From: Alice Chao <alice.chao@xxxxxxxxxxxx>
While error handler force complete command (Thread A) and completion irq
raising (Thread B) of the same command, it may cause race condition.
Below is racing step (from 1 to 6):
ufshcd_mcq_compl_pending_transfer (Thread A)

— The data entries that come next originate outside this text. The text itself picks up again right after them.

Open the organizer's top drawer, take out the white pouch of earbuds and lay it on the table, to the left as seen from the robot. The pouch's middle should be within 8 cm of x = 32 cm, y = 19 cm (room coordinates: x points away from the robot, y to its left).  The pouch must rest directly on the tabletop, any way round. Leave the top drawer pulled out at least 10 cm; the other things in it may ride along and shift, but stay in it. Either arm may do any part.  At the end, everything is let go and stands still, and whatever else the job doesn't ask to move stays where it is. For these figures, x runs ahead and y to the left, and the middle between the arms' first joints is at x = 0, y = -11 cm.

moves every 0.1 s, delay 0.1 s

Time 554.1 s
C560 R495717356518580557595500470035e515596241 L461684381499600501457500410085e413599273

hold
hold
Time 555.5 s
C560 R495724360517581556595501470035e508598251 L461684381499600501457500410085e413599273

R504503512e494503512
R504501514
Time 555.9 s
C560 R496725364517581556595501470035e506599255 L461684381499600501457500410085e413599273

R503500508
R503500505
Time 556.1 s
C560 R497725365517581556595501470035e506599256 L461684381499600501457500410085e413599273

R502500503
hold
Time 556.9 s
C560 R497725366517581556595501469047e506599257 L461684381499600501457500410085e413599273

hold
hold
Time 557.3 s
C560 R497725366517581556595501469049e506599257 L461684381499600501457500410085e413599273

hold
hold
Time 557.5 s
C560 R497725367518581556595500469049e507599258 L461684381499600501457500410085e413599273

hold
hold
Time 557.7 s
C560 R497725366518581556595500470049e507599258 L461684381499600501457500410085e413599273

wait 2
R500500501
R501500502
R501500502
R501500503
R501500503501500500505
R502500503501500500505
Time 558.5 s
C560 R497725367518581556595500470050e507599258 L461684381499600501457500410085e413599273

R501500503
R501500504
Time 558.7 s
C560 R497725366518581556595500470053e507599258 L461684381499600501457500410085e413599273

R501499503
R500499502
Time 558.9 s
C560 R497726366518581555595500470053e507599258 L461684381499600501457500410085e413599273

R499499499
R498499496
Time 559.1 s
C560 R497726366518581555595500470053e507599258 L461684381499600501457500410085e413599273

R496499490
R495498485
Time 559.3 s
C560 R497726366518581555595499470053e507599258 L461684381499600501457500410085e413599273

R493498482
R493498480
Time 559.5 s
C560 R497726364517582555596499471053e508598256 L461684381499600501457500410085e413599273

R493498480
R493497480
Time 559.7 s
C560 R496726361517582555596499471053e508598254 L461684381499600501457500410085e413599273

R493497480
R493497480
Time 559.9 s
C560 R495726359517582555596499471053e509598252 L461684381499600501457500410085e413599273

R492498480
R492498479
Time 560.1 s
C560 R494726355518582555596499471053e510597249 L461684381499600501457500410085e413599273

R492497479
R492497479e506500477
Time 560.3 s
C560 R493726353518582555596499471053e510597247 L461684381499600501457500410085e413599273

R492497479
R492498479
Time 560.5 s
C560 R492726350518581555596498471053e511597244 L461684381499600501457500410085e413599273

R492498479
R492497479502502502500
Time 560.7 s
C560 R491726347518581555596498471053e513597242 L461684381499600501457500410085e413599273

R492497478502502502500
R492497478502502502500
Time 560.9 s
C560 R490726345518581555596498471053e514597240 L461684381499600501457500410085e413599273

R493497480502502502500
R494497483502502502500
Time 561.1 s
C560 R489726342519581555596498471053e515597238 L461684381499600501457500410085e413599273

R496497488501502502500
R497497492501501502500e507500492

1 if (cmd && !test_bit(SCMD_STATE_COMPLETE, &cmd->state)) {
5 spin_lock_irqsave(&hwq->cq_lock, flags); // wait lock release
set_host_byte(cmd, DID_REQUEUE);
6 ufshcd_release_scsi_cmd(hba, lrbp); // access null pointer
scsi_done(cmd);
spin_unlock_irqrestore(&hwq->cq_lock, flags);
}
ufshcd_mcq_poll_cqe_lock (Thread B)
2 spin_lock_irqsave(&hwq->cq_lock, flags);
ufshcd_mcq_poll_cqe_nolock()
ufshcd_compl_one_cqe()
3 ufshcd_release_scsi_cmd() // lrbp->cmd = NULL;
4 spin_unlock_irqrestore(&hwq->cq_lock, flags);
Signed-off-by: Alice Chao <alice.chao@xxxxxxxxxxxx>
---
drivers/ufs/core/ufshcd.c | 4 ++--
1 file changed, 2 insertions(+), 2 deletions(-)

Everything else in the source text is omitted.